THAILAND TOURISM 2025 SNAPSHOT
Thailand Tourism: A Defining Nexus
As Thailand moves into 2026, its tourism sector faces a defining moment. Regional travel demand is expanding, yet Thailand’s relative performance is weakening as new competitors accelerate. The data highlights a clear divergence: while neighboring markets such as Vietnam and Japan are capturing growth, Thailand is contending with declining foreign arrivals (-7.2% YoY) and softer momentum from core source markets.
The shift is most pronounced in the Chinese outbound market, once the cornerstone of Thailand’s tourism engine. Although China’s outbound travel is projected to return to near pre-pandemic levels by 2025, Thailand’s share has eroded as travelers redirect toward destinations perceived as safer, better connected, and more competitively priced—particularly Vietnam.

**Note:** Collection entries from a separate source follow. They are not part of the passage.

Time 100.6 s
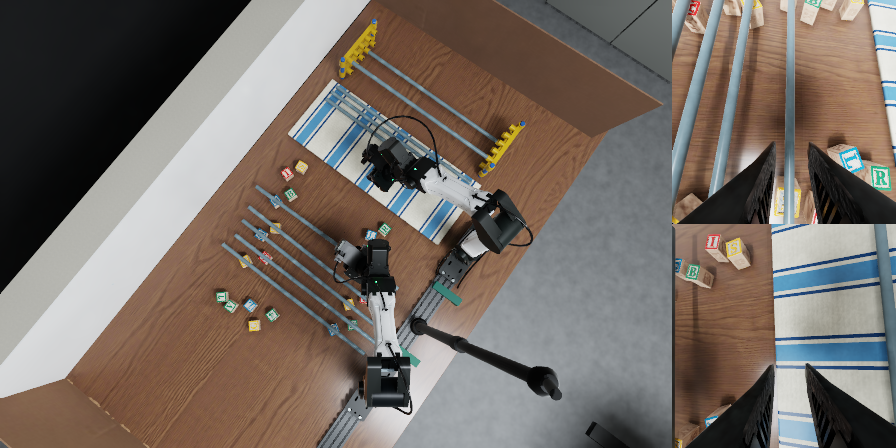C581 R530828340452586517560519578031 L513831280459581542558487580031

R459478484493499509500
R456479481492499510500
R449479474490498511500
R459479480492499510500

Vietnam’s rise underscores the changing competitive dynamics. Vietnam is extracting outsized growth through lower pricing, an expansion of airport capacity, and aggressive development of second- and third-tier destinations. Vietnam’s hotel average rates sit below Thailand’s across both urban and resort destinations, reinforcing the role of perceived value-for-money in shaping traveler choice. In terms of connectivity, the country now has 12 international airports, with a major new gateway—Long Thanh International Airport for Ho Chi Minh City—scheduled to commence operations in 2026. The footprint of international airports across multiple destinations also points to a strategy of distributing tourism growth beyond a handful of primary cities and spreading development across the country.

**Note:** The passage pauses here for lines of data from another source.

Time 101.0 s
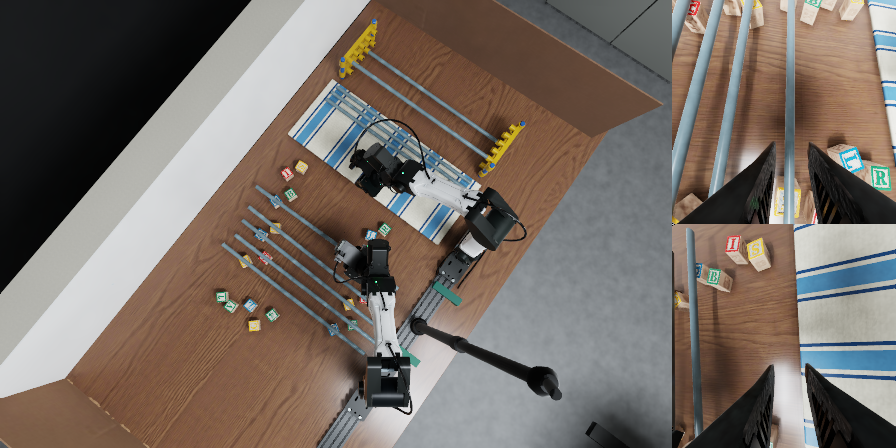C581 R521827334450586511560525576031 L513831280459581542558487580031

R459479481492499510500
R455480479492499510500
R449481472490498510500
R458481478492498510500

This contrast highlights that scale alone no longer guarantees leadership—strategy, infrastructure, and ecosystem readiness now define success. In light of these shifts, three priorities stand out for Thailand’s tourism agenda in 2026: (1) step up investment in strategic infrastructure to maintain competitiveness as experiential travel accelerates; (2) raise safety standards consistently across destinations and segments to rebuild confidence; and (3) actively promote second- and third-tier cities through policy and budget planning to broaden market readiness and capture shifting global travel demand.